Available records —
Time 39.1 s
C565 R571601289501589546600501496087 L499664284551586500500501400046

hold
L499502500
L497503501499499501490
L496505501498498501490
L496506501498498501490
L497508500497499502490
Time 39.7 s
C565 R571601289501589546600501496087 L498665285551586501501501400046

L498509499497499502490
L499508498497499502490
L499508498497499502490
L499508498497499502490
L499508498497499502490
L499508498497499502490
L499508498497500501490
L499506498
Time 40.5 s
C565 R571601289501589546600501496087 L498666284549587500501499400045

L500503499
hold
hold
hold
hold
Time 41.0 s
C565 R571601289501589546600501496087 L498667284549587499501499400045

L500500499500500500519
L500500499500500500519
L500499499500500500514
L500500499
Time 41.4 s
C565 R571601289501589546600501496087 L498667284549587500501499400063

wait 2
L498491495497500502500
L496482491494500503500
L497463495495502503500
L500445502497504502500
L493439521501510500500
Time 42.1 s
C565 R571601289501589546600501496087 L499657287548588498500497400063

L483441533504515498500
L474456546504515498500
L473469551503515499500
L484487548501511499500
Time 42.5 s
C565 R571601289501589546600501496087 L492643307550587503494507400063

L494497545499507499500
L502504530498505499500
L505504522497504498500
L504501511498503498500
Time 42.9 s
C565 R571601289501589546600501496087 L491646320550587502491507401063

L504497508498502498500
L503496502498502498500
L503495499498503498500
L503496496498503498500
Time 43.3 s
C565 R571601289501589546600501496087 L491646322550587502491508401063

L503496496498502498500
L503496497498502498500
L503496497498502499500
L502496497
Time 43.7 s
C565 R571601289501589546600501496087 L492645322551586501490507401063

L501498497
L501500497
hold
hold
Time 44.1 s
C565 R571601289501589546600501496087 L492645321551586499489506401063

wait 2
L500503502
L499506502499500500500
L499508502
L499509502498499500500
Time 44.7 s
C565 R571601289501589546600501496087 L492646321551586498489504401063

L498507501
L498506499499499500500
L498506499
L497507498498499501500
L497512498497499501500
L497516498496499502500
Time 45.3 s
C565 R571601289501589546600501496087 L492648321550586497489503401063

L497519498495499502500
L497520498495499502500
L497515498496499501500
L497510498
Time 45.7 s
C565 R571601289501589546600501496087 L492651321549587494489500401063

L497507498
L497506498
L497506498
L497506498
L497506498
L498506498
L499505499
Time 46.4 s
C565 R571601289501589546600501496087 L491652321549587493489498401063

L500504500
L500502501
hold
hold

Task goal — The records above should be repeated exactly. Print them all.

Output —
Time 39.1 s
C565 R571601289501589546600501496087 L499664284551586500500501400046

hold
L499502500
L497503501499499501490
L496505501498498501490
L496506501498498501490
L497508500497499502490
Time 39.7 s
C565 R571601289501589546600501496087 L498665285551586501501501400046

L498509499497499502490
L499508498497499502490
L499508498497499502490
L499508498497499502490
L499508498497499502490
L499508498497499502490
L499508498497500501490
L499506498
Time 40.5 s
C565 R571601289501589546600501496087 L498666284549587500501499400045

L500503499
hold
hold
hold
hold
Time 41.0 s
C565 R571601289501589546600501496087 L498667284549587499501499400045

L500500499500500500519
L500500499500500500519
L500499499500500500514
L500500499
Time 41.4 s
C565 R571601289501589546600501496087 L498667284549587500501499400063

wait 2
L498491495497500502500
L496482491494500503500
L497463495495502503500
L500445502497504502500
L493439521501510500500
Time 42.1 s
C565 R571601289501589546600501496087 L499657287548588498500497400063

L483441533504515498500
L474456546504515498500
L473469551503515499500
L484487548501511499500
Time 42.5 s
C565 R571601289501589546600501496087 L492643307550587503494507400063

L494497545499507499500
L502504530498505499500
L505504522497504498500
L504501511498503498500
Time 42.9 s
C565 R571601289501589546600501496087 L491646320550587502491507401063

L504497508498502498500
L503496502498502498500
L503495499498503498500
L503496496498503498500
Time 43.3 s
C565 R571601289501589546600501496087 L491646322550587502491508401063

L503496496498502498500
L503496497498502498500
L503496497498502499500
L502496497
Time 43.7 s
C565 R571601289501589546600501496087 L492645322551586501490507401063

L501498497
L501500497
hold
hold
Time 44.1 s
C565 R571601289501589546600501496087 L492645321551586499489506401063

wait 2
L500503502
L499506502499500500500
L499508502
L499509502498499500500
Time 44.7 s
C565 R571601289501589546600501496087 L492646321551586498489504401063

L498507501
L498506499499499500500
L498506499
L497507498498499501500
L497512498497499501500
L497516498496499502500
Time 45.3 s
C565 R571601289501589546600501496087 L492648321550586497489503401063

L497519498495499502500
L497520498495499502500
L497515498496499501500
L497510498
Time 45.7 s
C565 R571601289501589546600501496087 L492651321549587494489500401063

L497507498
L497506498
L497506498
L497506498
L497506498
L498506498
L499505499
Time 46.4 s
C565 R571601289501589546600501496087 L491652321549587493489498401063

L500504500
L500502501
hold
hold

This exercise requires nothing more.